Algorithms Weekly by Petr Mitrichev: February 2016

Sunday, February 21, 2016

A vertex-dominating week

The Feb 8 - Feb 14 week featured the 8VC Venture Cup 2016 Elimination Round by Codeforces (problems, results, top 5 on the left). With 7 problems there was plenty to choose from, and I think that problem E was the most difficult algorithmically, despite not being valued the highest. You are given a set with 200000 numbers, and need to find the subset of that set where the difference between the mean and the median is the highest. At the first glance, it seems that either some greedy could work, or the problem would require at least O(n²) to solve. However, it turns out neither is true!

Open Cup 2015-2016 Grand Prix of China (results, top 5 on the left). Problem B had a very simple statement and yet an interesting solution: given a bipartite graph, find how many subsets of its vertices are vertex-dominating. A subset of vertices is vertex-dominating if any vertex of the graph either lies on this subset, or has a neighbor in this subset, or both. It is of course the constraints that make this problem interesting. The Open Cup problem told that the graph has at most 30 vertices, but I encourage you to solve a bit tougher problem: let's say the number of vertices is at most 45.

In my previous post, I've mentioned two interesting problems. The first one was about processing a sequence of 10 million numbers using just 1 MB of memory. To be more precise, you're given a way to generate the sequence: start with a given number X₀, then repeatedly compute X_i = ((X_i-1 xor A) + B) mod 2⁵⁰, where A and B are also given. You're looking to find the radius of each element in the sequence, defined as the largest number k such that the previous k elements and the next k elements are strictly less than the given element, and return the sum of the radii for all elements.

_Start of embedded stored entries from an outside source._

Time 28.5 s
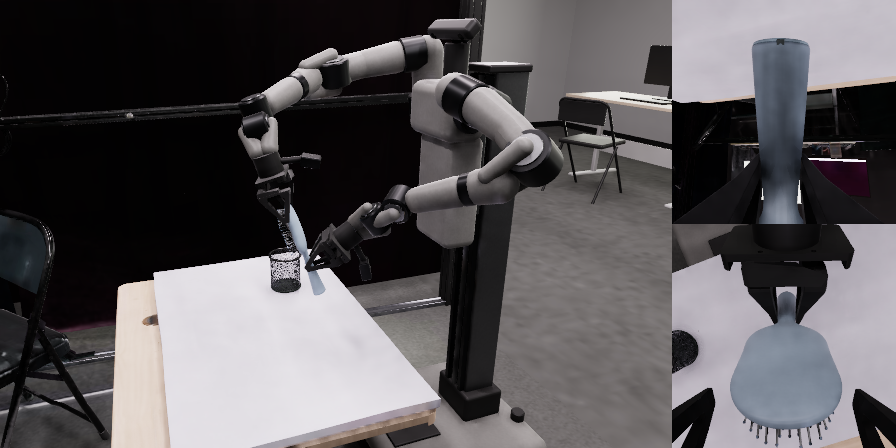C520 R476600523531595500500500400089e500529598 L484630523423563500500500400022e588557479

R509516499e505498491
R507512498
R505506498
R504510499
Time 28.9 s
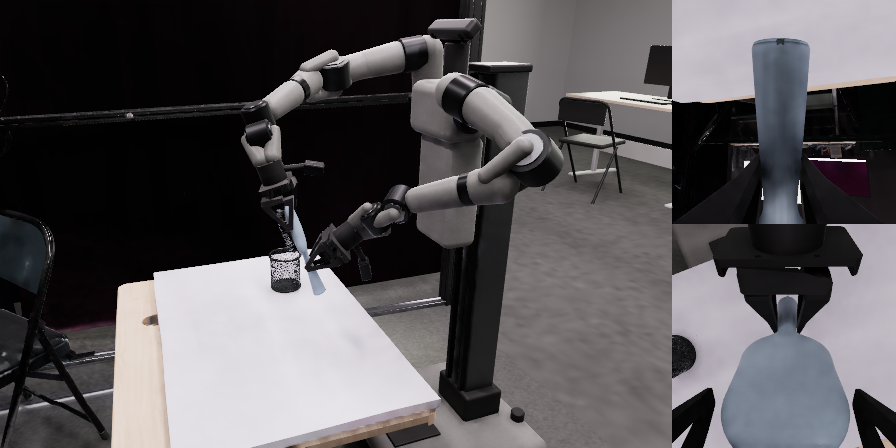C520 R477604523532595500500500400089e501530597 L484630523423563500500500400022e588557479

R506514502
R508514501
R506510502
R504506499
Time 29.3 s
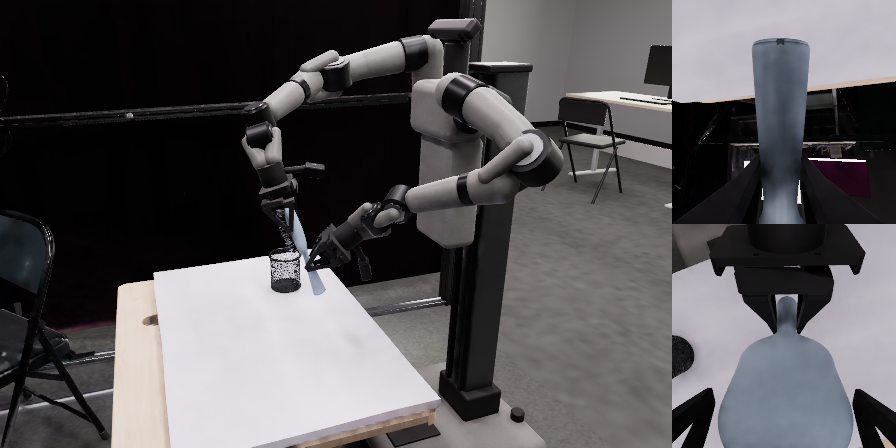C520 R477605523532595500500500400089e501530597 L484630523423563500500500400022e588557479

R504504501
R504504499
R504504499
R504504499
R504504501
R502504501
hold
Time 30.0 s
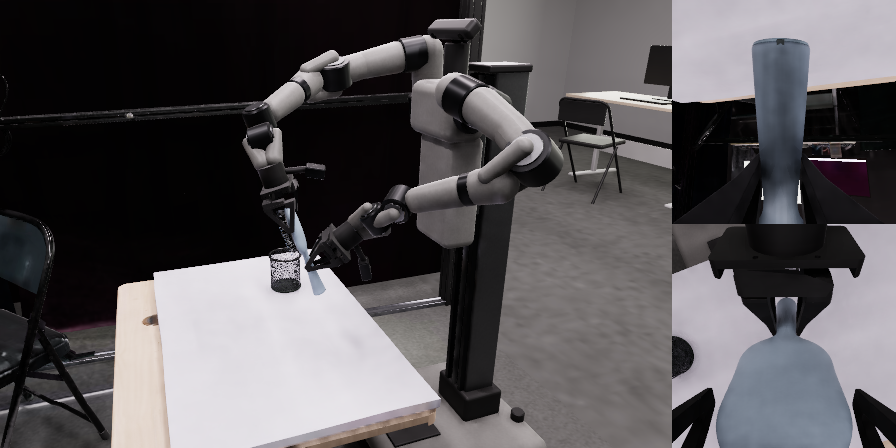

The were two key observations required to solve this problem. First, one needed to pay close attention to the way the sequence is generated. In most cases such random generators are given in problem statements simply to avoid handling large input data. However, in this case the generator had one additional important property: it was reversible. Not only can we generate the number that follows the given number, we can also find which number precedes the given number!

The second observation is the fact that the answer can't be very big. More precisely, for a sequence of length N it's O(N*logN): it's not hard to see that the elements that cover the given element with their radii lie exponentially further away. Together with the first observation, we can now write an extremely simple solution: just iterate over the sequence, and find the radius for each element in the most straightforward way, using the ability to generate the next and previous elements! This solution runs in O(N*logN) and needs only O(1) memory.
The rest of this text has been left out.